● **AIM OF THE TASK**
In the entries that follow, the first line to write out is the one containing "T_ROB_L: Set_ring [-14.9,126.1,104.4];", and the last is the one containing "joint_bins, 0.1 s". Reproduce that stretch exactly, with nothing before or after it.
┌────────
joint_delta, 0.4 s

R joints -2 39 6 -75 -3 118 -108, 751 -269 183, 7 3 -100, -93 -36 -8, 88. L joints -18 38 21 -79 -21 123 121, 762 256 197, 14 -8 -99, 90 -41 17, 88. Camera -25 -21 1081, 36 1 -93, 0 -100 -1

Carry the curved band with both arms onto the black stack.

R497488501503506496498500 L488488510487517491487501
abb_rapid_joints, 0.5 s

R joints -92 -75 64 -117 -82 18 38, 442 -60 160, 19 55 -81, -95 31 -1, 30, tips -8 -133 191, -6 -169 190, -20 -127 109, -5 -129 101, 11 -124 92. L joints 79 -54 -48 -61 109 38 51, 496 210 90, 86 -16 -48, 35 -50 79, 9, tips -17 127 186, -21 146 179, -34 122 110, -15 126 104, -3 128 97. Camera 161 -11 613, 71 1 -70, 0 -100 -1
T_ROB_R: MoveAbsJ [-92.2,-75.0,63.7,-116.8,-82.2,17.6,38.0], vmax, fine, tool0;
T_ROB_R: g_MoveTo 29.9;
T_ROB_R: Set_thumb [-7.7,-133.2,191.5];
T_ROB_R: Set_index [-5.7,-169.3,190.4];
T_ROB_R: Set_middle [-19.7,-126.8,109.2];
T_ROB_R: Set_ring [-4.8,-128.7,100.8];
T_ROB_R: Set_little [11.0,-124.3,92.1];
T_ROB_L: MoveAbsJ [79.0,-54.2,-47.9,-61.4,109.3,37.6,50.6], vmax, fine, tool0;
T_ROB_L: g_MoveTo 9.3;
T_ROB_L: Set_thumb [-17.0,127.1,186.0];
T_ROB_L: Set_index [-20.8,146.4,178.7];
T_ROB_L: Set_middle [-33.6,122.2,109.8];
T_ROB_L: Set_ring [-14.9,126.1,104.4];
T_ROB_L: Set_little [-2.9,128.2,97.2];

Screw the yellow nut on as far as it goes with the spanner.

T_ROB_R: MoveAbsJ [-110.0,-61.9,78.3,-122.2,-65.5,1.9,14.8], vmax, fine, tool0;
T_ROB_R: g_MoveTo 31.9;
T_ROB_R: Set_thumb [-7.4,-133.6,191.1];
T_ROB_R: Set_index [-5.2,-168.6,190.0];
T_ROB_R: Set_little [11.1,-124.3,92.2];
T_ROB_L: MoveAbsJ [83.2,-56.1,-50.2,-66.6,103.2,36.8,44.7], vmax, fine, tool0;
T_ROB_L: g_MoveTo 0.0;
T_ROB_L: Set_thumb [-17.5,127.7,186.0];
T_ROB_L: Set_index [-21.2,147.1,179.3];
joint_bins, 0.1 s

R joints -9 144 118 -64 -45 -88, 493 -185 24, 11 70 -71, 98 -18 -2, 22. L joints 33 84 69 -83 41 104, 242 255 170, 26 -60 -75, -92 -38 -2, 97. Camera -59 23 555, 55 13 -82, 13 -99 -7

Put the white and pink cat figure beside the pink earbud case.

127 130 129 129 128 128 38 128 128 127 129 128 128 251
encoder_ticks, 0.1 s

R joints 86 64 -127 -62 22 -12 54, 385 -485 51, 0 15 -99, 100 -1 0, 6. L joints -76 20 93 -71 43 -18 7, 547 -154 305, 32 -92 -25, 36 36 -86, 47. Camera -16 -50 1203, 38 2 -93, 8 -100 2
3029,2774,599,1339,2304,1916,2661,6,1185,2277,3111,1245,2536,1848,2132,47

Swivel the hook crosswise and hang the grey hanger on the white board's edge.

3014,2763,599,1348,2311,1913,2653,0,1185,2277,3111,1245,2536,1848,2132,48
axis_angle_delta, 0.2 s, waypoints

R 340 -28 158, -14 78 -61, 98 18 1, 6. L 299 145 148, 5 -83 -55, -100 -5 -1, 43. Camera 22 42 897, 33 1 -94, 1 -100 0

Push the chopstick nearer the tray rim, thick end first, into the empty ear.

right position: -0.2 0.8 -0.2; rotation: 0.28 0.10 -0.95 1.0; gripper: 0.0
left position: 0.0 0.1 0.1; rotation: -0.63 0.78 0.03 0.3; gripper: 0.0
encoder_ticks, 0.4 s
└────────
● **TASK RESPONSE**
T_ROB_L: Set_ring [-14.9,126.1,104.4];
T_ROB_L: Set_little [-2.9,128.2,97.2];

Screw the yellow nut on as far as it goes with the spanner.

T_ROB_R: MoveAbsJ [-110.0,-61.9,78.3,-122.2,-65.5,1.9,14.8], vmax, fine, tool0;
T_ROB_R: g_MoveTo 31.9;
T_ROB_R: Set_thumb [-7.4,-133.6,191.1];
T_ROB_R: Set_index [-5.2,-168.6,190.0];
T_ROB_R: Set_little [11.1,-124.3,92.2];
T_ROB_L: MoveAbsJ [83.2,-56.1,-50.2,-66.6,103.2,36.8,44.7], vmax, fine, tool0;
T_ROB_L: g_MoveTo 0.0;
T_ROB_L: Set_thumb [-17.5,127.7,186.0];
T_ROB_L: Set_index [-21.2,147.1,179.3];
joint_bins, 0.1 s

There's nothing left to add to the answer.